Update: A spokeswoman with the City of El Paso’s Animal Services Dept. said on Tuesday morning that rabies tests came back negative on the bobcat that was shot and killed on Saturday.

Previous story posted Feb. 20, 2012: It was a normal Saturday afternoon at the Cazares family home.

Nieces and nephews were playing in the backyard with 16-year-old Abby Cazares keeping watch over the little ones. However, play time turned terrifying when one of Cazares’s nephews saw a large figure curled up near the back.

“He just started screaming, ‘It’s a cat! It’s a big cat!'” Cazares said.

They all ran inside and waited as the adults called Animal Services. Once the initial shock wore off, they warmed up to the big cat.
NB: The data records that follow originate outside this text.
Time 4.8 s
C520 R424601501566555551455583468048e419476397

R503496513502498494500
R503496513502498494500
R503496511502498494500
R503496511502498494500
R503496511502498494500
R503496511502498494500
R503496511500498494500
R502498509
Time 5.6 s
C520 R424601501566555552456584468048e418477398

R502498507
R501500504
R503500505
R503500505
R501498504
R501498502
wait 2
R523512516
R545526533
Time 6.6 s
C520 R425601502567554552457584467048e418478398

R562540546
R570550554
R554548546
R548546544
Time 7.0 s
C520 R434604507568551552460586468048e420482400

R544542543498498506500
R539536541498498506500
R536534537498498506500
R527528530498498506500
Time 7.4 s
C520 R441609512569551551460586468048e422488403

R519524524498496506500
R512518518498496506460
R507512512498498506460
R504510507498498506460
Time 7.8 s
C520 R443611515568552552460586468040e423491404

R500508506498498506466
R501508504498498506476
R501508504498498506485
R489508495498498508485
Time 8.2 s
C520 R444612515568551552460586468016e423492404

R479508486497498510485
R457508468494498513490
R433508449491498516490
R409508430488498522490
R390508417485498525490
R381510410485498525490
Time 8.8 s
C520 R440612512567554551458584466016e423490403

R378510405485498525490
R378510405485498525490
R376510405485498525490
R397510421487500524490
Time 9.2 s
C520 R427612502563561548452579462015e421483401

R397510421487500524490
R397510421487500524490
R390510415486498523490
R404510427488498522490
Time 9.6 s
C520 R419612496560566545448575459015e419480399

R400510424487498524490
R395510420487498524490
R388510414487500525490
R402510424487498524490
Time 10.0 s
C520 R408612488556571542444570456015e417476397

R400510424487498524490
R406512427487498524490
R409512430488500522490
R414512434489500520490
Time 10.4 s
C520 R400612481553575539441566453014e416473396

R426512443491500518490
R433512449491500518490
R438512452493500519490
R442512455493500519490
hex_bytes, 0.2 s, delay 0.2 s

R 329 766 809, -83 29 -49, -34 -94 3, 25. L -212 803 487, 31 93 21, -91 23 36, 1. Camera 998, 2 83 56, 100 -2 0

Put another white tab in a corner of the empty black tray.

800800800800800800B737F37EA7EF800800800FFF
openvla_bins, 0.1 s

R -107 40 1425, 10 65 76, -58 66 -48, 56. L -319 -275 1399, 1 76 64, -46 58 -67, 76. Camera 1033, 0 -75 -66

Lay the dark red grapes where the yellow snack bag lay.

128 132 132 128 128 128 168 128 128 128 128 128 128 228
“It actually looked really pretty,” Cazarez said. “You never see something like that, especially that close,” said Cazares.

No one was hurt in the home. When authorities arrived, Texas Park and Wildlife officials took the lead after consulting with the City of El Paso’s Animal Services and the Texas Health Dept., both of which said they had no tranquilizer gun available and asked the TPWD to respond because of the safety issue, according to TPWD officials in a statement on Tuesday.

“They told us it had rabies,” said Cazarez. “But it was just laying there, just chilling. It was actually sleeping when we saw it, you could tell it wasn’t going to do any harm. I don’t know why they had to kill it.”

ABC-7 called representatives with Texas Parks and Wildlife on Monday, but the office was closed for the President’s Day holiday. A city spokeswman said the decision to kill the cat came from Texas Parks and Wildlife but added the results of a rabies test are pending.

Cazares said she wished more efforts had been made to tranquilize the animal before putting it down.

Last May, an El Paso Police Department officer and a Texas Alcoholic Beverage Commission official shot a mountain lion in a Central El Paso car wash after authorities tried to tranquilize it twice. The mountain lion had roamed through some buildings, including a private school.

Days later, a bobcat was spotted in Northeast El Paso and in June, a mountain lion was sighted near a central El Paso apartment complex.

It’s unclear how all the big cats ended up roaming through El Paso’s streets or where they came from.